Do que aliás já não tinha dúvidas de monta, convencido, embora, de que precisava de saber bastante mais. E quanto mais estivesse e falasse com Stanley, mais acabaria por saber e possivelmente mais interessante ainda.
Sentia subir-lhe ao coração e à cabeça aquela vontade de intrigar que há em todo o espião, mas tentava que o interesse de Portugal sobrepujasse tudo, embora por enquanto quase completamente às cegas sobre o que julgava serem os interesses de Portugal e a sua relação com as expedições de Stanley, bem como sobre o quê e quem que as inspirava ou comandava.
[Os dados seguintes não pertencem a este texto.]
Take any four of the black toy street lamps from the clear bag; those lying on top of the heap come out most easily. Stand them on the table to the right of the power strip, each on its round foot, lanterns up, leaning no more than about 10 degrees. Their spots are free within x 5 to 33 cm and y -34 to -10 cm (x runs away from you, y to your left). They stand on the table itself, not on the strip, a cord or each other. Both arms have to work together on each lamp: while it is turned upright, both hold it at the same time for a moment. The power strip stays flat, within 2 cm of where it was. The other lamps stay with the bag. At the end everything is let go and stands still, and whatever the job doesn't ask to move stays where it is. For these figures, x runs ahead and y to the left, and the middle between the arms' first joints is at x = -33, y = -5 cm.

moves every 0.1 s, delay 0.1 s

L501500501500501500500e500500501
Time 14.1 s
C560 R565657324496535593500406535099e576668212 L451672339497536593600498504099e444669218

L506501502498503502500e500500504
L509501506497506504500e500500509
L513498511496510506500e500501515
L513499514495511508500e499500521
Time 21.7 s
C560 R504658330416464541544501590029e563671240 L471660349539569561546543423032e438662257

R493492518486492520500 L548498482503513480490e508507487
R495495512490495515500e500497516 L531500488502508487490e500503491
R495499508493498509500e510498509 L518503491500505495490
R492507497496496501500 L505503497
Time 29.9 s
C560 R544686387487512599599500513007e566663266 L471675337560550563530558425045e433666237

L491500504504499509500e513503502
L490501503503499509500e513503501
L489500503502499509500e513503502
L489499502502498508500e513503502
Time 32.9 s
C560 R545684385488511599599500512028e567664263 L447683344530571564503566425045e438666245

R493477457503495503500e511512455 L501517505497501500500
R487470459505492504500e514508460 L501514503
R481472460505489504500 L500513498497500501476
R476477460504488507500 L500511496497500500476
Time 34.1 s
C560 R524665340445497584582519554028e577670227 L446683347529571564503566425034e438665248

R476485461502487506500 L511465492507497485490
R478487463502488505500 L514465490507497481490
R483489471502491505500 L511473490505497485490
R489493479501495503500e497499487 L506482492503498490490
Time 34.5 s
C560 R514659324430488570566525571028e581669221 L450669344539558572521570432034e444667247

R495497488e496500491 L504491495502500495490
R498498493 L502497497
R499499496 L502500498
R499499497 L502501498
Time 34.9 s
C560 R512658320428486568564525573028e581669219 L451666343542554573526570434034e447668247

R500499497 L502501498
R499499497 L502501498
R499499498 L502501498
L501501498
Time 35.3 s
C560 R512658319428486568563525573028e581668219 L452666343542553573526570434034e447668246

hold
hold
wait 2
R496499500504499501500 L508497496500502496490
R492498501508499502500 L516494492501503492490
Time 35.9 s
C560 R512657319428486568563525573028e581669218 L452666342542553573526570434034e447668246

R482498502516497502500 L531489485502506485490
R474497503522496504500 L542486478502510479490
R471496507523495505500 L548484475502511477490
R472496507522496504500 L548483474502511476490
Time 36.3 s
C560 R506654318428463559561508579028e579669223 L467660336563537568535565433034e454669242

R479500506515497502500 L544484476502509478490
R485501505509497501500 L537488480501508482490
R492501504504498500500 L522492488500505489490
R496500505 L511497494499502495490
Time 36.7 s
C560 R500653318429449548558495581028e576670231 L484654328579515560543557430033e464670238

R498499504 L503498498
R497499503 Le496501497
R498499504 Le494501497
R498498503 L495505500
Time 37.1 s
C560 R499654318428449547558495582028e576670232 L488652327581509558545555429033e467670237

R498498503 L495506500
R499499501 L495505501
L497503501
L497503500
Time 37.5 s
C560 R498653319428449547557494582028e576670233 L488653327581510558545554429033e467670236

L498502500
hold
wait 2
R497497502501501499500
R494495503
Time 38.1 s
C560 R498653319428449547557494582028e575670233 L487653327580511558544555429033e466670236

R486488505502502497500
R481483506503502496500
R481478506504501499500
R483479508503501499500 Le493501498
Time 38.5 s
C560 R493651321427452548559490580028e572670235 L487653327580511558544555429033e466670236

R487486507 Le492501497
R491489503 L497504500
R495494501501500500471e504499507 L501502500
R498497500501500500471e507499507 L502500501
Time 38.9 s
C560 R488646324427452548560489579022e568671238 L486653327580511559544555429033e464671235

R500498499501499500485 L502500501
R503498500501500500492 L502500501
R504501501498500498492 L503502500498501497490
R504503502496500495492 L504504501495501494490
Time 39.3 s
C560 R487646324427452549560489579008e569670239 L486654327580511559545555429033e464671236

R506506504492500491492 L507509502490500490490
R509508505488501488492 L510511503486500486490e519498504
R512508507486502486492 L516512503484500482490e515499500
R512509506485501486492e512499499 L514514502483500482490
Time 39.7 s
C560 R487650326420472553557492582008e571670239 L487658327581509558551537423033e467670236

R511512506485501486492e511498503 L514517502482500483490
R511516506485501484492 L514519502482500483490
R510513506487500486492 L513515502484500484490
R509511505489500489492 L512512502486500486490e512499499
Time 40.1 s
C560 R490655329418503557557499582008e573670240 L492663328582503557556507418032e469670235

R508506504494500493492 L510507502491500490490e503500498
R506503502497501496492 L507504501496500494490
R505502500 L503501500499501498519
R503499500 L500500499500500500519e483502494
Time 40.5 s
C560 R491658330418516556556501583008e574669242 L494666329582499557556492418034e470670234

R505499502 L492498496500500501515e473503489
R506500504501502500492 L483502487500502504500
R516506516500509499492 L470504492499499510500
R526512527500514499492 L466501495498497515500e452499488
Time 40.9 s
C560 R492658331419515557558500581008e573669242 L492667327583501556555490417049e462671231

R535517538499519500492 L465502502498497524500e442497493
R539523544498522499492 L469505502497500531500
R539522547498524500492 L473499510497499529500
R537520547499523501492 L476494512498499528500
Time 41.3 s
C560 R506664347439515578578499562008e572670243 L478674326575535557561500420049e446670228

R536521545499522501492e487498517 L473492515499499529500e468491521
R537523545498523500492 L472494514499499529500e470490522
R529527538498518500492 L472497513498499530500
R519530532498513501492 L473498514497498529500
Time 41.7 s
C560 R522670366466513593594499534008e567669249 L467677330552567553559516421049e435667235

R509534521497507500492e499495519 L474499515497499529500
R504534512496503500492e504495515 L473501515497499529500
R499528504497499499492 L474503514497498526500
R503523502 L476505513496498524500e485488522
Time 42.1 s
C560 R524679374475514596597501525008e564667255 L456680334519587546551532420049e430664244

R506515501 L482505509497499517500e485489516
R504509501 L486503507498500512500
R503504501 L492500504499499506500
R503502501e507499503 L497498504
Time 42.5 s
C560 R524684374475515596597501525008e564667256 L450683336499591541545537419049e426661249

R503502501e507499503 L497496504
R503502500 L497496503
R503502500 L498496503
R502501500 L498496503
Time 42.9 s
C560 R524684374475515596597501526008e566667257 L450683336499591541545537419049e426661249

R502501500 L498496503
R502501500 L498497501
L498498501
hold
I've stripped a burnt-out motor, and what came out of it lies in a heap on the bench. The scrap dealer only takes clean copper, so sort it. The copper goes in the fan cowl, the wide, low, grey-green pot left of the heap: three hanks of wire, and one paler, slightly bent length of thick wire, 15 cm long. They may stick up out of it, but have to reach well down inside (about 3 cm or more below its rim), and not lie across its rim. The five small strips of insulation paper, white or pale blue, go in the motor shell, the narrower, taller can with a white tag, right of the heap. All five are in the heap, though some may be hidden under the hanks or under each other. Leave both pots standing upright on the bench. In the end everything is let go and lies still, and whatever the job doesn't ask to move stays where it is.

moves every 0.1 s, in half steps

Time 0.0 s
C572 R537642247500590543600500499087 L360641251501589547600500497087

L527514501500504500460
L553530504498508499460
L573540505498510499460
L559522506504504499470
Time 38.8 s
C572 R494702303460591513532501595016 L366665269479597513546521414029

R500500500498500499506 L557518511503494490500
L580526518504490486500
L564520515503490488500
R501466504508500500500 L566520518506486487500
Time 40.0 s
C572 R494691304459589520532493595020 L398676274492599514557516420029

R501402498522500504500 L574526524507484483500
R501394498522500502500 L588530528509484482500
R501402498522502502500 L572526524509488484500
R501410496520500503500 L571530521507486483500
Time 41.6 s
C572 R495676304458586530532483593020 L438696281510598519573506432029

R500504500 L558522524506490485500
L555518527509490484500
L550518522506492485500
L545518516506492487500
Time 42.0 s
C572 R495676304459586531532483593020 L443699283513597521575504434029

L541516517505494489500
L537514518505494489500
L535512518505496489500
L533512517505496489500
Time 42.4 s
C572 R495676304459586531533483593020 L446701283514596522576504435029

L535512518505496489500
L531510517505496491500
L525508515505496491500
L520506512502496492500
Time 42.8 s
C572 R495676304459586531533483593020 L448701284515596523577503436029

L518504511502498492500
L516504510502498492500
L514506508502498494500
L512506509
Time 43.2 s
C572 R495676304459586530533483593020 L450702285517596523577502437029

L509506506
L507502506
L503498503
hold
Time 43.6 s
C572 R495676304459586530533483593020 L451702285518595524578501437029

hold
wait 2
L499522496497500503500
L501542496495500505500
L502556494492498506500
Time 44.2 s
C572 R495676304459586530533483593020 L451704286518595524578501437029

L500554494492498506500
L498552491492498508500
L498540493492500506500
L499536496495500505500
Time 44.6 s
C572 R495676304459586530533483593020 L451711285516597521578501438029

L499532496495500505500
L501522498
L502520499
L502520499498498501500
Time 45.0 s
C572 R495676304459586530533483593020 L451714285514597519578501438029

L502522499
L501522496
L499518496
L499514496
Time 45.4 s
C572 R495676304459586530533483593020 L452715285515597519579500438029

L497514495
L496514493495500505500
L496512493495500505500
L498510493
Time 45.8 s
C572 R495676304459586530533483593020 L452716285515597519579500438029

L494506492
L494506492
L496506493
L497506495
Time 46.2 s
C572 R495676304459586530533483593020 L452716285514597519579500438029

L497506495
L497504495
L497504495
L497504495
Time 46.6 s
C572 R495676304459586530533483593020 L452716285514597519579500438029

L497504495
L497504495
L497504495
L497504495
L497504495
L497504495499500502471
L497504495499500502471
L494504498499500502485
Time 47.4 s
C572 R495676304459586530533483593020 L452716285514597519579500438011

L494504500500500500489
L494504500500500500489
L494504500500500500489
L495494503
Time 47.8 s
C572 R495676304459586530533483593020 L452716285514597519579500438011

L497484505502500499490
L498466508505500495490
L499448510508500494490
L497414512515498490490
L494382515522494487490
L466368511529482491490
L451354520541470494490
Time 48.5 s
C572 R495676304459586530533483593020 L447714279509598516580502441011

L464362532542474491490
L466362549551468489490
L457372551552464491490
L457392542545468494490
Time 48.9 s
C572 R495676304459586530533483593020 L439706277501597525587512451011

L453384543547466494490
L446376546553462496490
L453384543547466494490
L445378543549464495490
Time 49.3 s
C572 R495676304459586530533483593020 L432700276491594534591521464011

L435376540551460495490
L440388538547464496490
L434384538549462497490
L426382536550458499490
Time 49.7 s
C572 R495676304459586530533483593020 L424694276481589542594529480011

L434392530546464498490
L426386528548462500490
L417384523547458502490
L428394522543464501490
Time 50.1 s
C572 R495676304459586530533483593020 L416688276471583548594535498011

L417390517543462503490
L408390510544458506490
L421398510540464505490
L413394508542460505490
No encontro do dia seguinte, na tenda de Henry Morton Stanley, Manuel, Mr. Cruce, fez questão de começar por desculpar-se de ainda não saber na véspera quanto Mr. Stanley era um explorador da África Central já célebre no mundo inteiro, pelos grandes sucessos das suas viagens exploratórias “enormemente audaciosas e formidavelmente bem organizadas”.
Stanley interrompeu-o neste ponto.
Para lembrar-lhe que não seriam assim tão impecavelmente organizadas, pois ter-se-ia perdido irremediavelmente nesta, com toda a gente da expedição, se não lhes valessem os seus “amigos portugueses” de Boma…
Manuel aproveitou para recordar que louvor tão excepcional só seria justo se alargado aos portugueses dos trezentos e cinquenta anos de História de que haviam falado…
Mas não perdeu a ocasião para começar a prometida lição de História de Portugal…
Stanley voltou a interrompê-lo.
- Não é preciso! Eu também passei a noite a ler o que tenho sobre isso. E fiquei convencido. Sem vocês, nesta parte de África, não vou a parte alguma. Repito, você acompanha-me?... Ponha as condições, seja generoso consigo mesmo.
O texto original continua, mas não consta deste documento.